And the birds at which the geisha points. . . ? “Thirteen Ways of Looking at a Blackbird?” To the point. We could never agree on values.
The Two Corbies? And throw in Ted Hughes’s pugnacious Crow? Perhaps so, but I won’t draw straws. An illusion for every allusion, and where’s yesterday’s snow?
I lean upon my staff and study my mountain. I wish to make it to as many of my stations as possible before ordering the confrontation. Is that not fair? Twenty-four ways of looking at Mt. Fuji. It struck me that it would be good to take one thing in life and regard it from many viewpoints, as a focus for my being, and perhaps as a penance for alternatives missed.
Kit, I am coming, as you once asked of me, but by my own route and for my own reasons. I wish that I did not have to, but you have deprived me of a real choice in this matter. Therefore, my action is not truly my own, but yours. I am become then your own hand turned against you, representative of a kind of cosmic aikido.

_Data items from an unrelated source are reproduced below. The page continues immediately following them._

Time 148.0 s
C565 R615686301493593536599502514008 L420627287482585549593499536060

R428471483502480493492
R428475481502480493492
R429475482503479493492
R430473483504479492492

I make my way through town after dark, choosing only dark streets where the businesses are shut down. That way I am safe. When I must enter town I always find a protected spot for the day and do my traveling on these streets at night.
I find a small restaurant on the corner of such a one and I take my dinner there. It is a noisy place but the food is good. I also take my medicine, and a little sake.
Afterward, I indulge in the luxury of walking rather than take a taxi. I’ve a long way to go, but the night is clear and star-filled and the air is pleasant.
I walk for the better part of ten minutes, listening to the sounds of traffic, music from some distant radio or tape deck, a cry from another street, the wind passing high above me and rubbing its rough fur upon the sides of buildings.
Then I feel a sudden ionization in the air.